Like crude oil, there is a fixed amount of carbon on the planet. Nature isn't making any more of it, nor removing any. The critical issue is that as we consume fossil fuels, we will be shifting the carbon inventory of Earth from underground to the atmosphere. There are significant consequences for doing that.
 
 
+3 # Granny Weatherwax 2012-07-04 11:44
Peak oil has nothing to do with the amount of oil remaining in the ground: this has been decreasing since the beginning of the usage of internal combustion engine by human beings.
Peak oil has to do with the yearly volume of petroleum extracted from the ground, regadless of the cost thereof.
 
 
-4 # phantomww 2012-07-05 10:16
Who says nature is not making any more oil? Or do you believe that oil came from dinosaurs and since there are no more dinos there can't be any more oil beign made? Thus the reason it is called "fossil" fuel. Or maybe, it is just made from organic matter and since we have lots of organic matter, the world will continue to make oil.

then again, I hear how environmental wackos actually think that solar is a renewable energy source. What a joke because there is nothing renewable about the sun. Now IT is running out of fule to burn and IT WILL go away. Just a scientific fact of life.
 
 
+1 # ruttaro 2012-07-11 10:42
phantomww, yes, the sun will burn out...in about 5 billion years! But that has nothing to do with the problem confronting us which if unaddressed will change existence on this planet in ways we just don't know. Multiple species extinction is a real possibility within decades and human existence is not necessarily immune to the same.
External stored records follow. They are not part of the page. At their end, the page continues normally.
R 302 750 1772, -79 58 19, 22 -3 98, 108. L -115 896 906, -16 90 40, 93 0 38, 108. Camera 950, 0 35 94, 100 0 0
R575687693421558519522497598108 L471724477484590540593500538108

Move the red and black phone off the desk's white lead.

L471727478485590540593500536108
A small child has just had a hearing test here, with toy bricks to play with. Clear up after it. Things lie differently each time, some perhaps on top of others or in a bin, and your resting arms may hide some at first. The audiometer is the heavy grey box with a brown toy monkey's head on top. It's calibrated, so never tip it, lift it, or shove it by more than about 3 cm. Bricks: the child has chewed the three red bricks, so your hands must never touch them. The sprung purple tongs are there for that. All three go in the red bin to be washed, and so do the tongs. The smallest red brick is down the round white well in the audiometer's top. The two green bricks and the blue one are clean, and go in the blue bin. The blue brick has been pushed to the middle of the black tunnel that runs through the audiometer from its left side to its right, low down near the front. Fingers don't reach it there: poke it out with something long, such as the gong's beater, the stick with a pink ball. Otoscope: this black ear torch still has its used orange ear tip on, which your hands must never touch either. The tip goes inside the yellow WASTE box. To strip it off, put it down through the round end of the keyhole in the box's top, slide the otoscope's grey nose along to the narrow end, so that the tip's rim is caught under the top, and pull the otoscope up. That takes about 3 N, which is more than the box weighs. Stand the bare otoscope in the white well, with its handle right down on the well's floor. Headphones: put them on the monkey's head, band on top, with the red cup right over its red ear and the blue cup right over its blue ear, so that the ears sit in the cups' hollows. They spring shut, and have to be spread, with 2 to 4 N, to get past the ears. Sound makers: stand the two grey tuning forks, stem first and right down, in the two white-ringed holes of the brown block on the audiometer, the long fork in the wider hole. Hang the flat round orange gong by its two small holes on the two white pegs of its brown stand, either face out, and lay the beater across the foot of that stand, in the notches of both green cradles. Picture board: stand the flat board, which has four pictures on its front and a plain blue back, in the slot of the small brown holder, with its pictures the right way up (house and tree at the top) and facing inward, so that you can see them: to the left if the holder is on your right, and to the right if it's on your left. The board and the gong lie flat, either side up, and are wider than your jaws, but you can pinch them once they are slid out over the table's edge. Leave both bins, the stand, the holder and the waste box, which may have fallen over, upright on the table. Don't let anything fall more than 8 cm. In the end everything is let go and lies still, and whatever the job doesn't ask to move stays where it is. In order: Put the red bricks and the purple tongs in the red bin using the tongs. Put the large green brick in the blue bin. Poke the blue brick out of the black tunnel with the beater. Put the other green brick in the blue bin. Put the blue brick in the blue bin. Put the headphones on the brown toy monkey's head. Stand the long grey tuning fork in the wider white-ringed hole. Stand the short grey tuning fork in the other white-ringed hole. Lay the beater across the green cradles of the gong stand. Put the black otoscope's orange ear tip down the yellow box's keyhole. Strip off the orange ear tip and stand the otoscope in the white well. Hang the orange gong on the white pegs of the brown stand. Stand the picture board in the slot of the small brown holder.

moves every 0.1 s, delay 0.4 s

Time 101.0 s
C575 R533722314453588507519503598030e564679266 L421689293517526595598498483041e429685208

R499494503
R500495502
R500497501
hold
Rather than dismiss people as environmental whackos because they agree with settled science that burning of fossil fuels is radically and rapidly altering the climate, it would be better to consider the problem at hand and offer solutions. Instead of parsing words and terms so one can fly off in a rant how about thinking about what is meant by the terms used. Are fossil fuels renewable? In the context of what is being discussed here, no, they are not. Why? Because once burned they become something else that cannot be captured and reburned. Is solar renewable? Yes, for the opposite reason: it remains the same, available every moment and releases no pollution. But if you are having problems with the concept of renewable sources, then how about a simpler distinction: clean by-product energy vs polluting by-product energy. If you can tell me what the output of pollutants or green house gasses amounts to with solar vs the same measurement of fossil fuels and that solar is greater, than you have a point. The challenge before the world community is to lower the amount of CO2 output to keep the climate in balance. That means much less fossil fuels.
 
 
+5 # njinear 2012-07-04 09:39
there will be peak oil, along with peak everything else. this is just a temporary delay. there was already enough known reserves to fry the planet.
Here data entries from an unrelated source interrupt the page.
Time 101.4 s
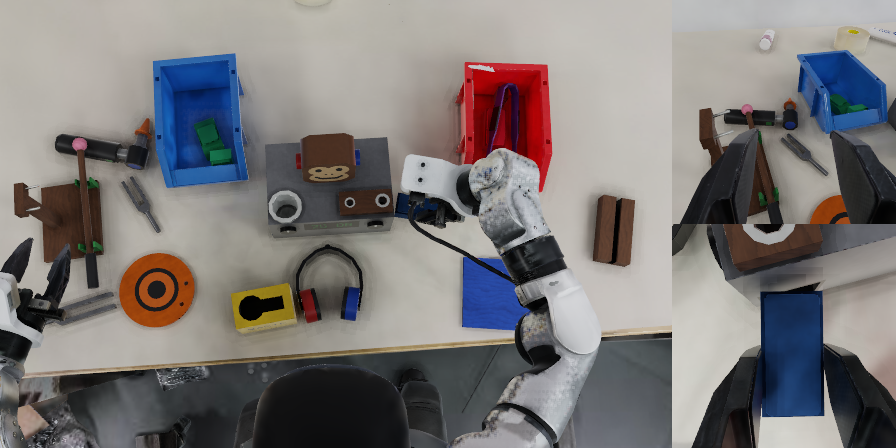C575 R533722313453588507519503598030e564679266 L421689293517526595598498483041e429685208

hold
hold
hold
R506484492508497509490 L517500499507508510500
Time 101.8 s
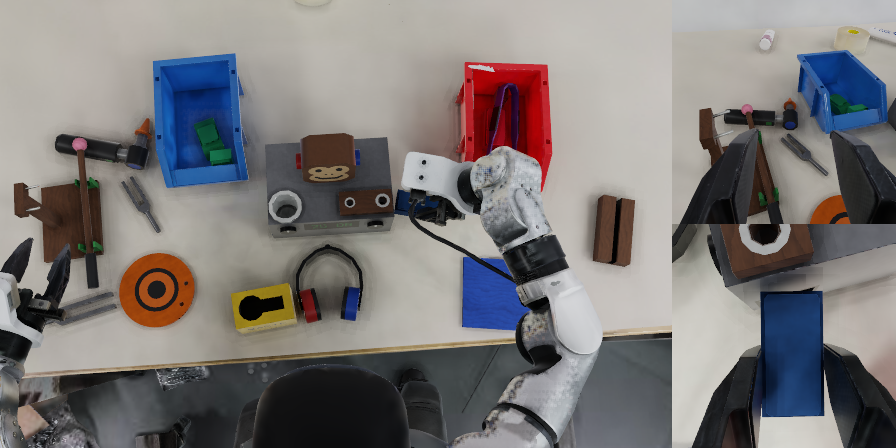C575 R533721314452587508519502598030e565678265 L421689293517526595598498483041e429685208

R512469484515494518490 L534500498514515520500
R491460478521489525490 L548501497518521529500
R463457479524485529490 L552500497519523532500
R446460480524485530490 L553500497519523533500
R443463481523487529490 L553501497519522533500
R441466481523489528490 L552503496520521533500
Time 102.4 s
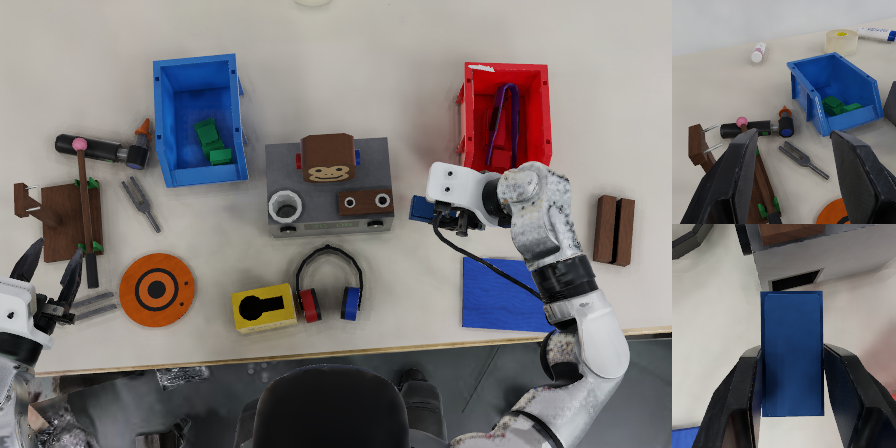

when it goes down it will go down fast as the increasing technological infrastructure to keep it flowing gets more and more complex and fragile.
 
 
-16 # phantomww 2012-07-04 09:45
Peak Oil is just another enviromental lie. The first "running out of oil" scare happened in the early 1900's when the PA oil fields went "dry". Of course oil was then discovered in TX and other places. Amazing how the "dry" oil wells in PA are now not so dry and the US now has more oil than Saudia Arabia. If the environmental wackos would get out of the way the US could be energy independant just using our own oil (but I would still import oil from our friends in Canada).
 
 
+1 # stonecutter 2012-07-04 11:13
Someone ought to plan a memorial for all those polar bears and seals.